During the last few decades in Korea, the development of hillside or mountain areas has rapidly increased for infrastructure construction such as railroads, highways and housing. Many landslides have occurred during these constructions. Also, the amount and scale of damage caused by landslides have increased every year. In the case of Far East Asia including Korea, the damage of landslides is consequently reported during the wet season. In this paper, the effect of stabilizing piles on slope stability is checked and the behavior of slope soil and piles are observed throughout the year by field measurements in the large-scale cut slopes.

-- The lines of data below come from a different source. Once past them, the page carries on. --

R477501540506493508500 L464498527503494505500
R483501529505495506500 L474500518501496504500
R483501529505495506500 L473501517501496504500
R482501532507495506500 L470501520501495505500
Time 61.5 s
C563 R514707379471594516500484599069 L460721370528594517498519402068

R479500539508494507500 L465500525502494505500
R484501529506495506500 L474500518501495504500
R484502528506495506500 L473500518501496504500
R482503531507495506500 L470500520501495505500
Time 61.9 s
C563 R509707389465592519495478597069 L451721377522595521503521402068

In particular a large-scale cut slope situated on the construction site for the express highway in Donghae, Korea. First of all, The behavior of the slope soil was measured by inclinometers during slope modification. Landslides occurred in this area due to the soil cutting for slope modification. The horizontal deformations of slope soil gradually increased and rapidly decreased at depth of sliding surface indicating that the depth of sliding surface below the ground surface can be predicted. On the basis of being able to predict the depth of the sliding surface, stabilizing piles were designed and constructed in this slope. To ensure the stability of the reinforced slope using stabilizing piles, an instrumentation system was installed. The maximum deflection of piles is measured at the pile head and it is noted that the piles deform like deflection on a cantilever beam. The maximum bending stress of piles is measured at the soil layer. The pile above the soil layer is subjected to lateral earth pressure due to driving force of the slope, while pile below soil layer is subjected to subgrade reaction against pile deflection. As a result of research, the effect and applicability of stabilizing piles in large-scale cut slopes could be confirmed sufficiently.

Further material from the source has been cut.